HIV-carrier gives birth to healthy twins

Rambam twins born to woman in her 30s were produced with in-vitro fertilization after first viral IVF unit was created in Israel last year.

baby in cot 311 (photo credit: Illustrative photo)
baby in cot 311
(photo credit: Illustrative photo)
A week after Hadassah University Medical Center announced the birth of its first healthy baby fathered by an HIV carrier, Rambam Medical Center reported on Monday its first two births of healthy babies, whose mother is HIV positive.
The Hadassah baby was made possible by the special rinsing of semen to remove the deadly virus; the Rambam twins born to a woman in her 30s were produced with in-vitro fertilization.

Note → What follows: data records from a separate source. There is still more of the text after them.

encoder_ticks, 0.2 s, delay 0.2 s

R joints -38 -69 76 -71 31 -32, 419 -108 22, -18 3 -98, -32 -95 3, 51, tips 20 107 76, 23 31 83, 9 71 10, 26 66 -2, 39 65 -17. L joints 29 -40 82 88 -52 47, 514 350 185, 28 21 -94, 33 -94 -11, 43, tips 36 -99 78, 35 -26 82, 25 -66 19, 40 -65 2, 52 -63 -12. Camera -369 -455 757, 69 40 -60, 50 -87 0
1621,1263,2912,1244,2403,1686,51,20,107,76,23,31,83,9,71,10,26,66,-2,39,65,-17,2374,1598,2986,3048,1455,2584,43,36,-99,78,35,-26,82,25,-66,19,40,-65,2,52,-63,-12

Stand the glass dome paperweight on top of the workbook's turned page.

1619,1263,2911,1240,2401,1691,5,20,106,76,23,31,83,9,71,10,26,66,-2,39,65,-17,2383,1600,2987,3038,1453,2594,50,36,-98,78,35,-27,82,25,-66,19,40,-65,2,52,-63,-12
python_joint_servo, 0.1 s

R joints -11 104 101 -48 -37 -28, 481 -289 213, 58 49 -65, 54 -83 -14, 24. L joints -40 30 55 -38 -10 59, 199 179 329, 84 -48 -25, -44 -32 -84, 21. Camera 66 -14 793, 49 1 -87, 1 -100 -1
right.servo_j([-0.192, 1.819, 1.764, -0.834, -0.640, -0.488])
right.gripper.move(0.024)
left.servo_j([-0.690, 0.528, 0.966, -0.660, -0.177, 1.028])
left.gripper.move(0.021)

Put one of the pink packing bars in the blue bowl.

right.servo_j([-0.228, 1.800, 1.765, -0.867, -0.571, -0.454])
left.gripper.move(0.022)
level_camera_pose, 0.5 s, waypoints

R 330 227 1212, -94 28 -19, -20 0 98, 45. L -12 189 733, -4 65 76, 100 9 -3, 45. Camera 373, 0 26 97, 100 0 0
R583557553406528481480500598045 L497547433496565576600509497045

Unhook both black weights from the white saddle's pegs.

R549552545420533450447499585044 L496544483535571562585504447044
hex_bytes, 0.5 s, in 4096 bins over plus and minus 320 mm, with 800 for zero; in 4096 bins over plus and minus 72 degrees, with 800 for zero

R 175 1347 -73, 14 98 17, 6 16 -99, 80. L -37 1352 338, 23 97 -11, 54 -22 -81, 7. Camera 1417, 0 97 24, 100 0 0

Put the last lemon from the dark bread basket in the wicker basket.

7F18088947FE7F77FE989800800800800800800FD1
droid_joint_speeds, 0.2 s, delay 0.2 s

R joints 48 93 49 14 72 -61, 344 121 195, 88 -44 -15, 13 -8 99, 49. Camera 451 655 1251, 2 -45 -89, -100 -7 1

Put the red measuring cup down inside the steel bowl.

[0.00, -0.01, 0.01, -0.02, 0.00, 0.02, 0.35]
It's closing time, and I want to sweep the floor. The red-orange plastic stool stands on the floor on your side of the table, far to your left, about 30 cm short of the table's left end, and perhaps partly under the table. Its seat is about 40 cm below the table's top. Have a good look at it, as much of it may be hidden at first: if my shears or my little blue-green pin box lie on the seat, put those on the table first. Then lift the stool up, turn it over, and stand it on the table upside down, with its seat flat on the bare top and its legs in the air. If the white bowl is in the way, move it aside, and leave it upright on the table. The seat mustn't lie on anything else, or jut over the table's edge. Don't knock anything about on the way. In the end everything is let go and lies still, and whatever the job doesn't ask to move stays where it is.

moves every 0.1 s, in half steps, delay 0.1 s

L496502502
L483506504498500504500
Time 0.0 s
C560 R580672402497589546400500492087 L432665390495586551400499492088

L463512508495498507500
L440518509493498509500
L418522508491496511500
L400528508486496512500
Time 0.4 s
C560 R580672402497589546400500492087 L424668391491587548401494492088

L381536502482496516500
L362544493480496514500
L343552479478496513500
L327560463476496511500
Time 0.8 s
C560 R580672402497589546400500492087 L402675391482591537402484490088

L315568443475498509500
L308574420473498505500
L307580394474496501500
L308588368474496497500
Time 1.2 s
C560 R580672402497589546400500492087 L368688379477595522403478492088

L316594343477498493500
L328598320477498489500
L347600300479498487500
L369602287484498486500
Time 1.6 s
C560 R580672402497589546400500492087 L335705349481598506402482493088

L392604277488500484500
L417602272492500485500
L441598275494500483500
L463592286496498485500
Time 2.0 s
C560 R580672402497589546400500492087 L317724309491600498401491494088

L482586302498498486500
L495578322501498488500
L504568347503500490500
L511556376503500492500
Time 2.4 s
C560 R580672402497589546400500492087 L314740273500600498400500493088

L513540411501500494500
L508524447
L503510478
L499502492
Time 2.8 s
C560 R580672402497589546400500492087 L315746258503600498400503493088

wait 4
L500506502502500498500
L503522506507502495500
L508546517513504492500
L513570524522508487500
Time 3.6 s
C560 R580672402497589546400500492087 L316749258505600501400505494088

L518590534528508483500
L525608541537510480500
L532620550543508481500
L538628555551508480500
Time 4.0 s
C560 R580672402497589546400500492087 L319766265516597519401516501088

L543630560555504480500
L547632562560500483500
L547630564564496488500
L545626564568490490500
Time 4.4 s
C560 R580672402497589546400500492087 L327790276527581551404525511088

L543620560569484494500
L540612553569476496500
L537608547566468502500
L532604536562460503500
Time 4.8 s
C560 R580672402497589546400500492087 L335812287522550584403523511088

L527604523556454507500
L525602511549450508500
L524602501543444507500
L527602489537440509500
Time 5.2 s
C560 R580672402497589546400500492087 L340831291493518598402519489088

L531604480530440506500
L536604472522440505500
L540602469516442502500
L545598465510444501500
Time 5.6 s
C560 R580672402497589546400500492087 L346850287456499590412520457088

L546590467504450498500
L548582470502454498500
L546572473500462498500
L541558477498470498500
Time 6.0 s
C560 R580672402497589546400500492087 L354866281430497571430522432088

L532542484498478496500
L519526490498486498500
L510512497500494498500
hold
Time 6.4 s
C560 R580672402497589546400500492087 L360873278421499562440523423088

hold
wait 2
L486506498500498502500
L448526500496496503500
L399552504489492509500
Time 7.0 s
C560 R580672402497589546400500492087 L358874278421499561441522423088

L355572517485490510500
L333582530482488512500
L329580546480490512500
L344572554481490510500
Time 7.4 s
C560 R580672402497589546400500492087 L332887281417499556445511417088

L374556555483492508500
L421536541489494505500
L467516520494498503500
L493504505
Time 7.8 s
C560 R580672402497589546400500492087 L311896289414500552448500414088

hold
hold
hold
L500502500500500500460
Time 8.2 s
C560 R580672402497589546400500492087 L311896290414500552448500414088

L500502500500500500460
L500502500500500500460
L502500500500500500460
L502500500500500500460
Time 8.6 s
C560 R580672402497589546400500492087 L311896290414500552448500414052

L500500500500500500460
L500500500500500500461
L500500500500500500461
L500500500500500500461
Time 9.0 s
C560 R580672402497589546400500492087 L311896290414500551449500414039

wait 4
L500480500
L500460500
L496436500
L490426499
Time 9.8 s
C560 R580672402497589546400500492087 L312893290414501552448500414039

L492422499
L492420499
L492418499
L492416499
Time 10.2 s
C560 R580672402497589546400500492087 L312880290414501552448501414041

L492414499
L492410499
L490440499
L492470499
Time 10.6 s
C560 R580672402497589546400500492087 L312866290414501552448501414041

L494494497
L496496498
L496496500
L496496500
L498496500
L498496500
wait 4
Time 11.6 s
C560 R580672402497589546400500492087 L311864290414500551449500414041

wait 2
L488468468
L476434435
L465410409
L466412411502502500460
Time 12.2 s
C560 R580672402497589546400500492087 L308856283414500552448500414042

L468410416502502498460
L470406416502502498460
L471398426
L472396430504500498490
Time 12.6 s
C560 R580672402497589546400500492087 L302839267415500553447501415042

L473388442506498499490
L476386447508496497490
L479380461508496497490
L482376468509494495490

In April a year ago, the Haifa hospital set up its viral IVF unit – the first of its kind in Israel – for helping HIV-carriers and those with other chronic viral diseases to have healthy babies. The unit was funded jointly by Rambam and the Health Ministry. Until now, couples with HIV who wanted children were often turned down, or went abroad to private fertility clinics.
Immediately after the opening of Rambam’s new clinic was published, queries were received from couples in Israel and abroad. Among the first was from the woman who gave birth to the healthy twins, who also conducted a public campaign to have the right to become a mother.
Dr. Avi Leitman, who heads the clinic, said the woman underwent only a few fertility cycles before she became pregnant with the healthy embryos. Dr. Einat Kerem, who is responsible for monitoring pregnant HIV-carriers and their babies, said that the clinic did not introduce a technological innovation that is unknown abroad, but that it was a first in Israel.
“The new mother is the first to do it. For her and women like her, the clinic was established,” she said.
The NIS 2 million clinic has a special lab that requires intensive cooperation among a variety of professionals in the fields of immunology, hepatitis B or C, virology and IVF.
When the male partner is a carrier of HIV, or has infectious hepatitis, his semen is rinsed to separate sperm that is not carrying the virus from healthy ones. The sperm is then inserted individually into the egg of the healthy mother via intracytoplasmic sperm infection.
In the case of a female carrier, healthy sperm is injected into healthy ova chosen from among the mother’s eggs.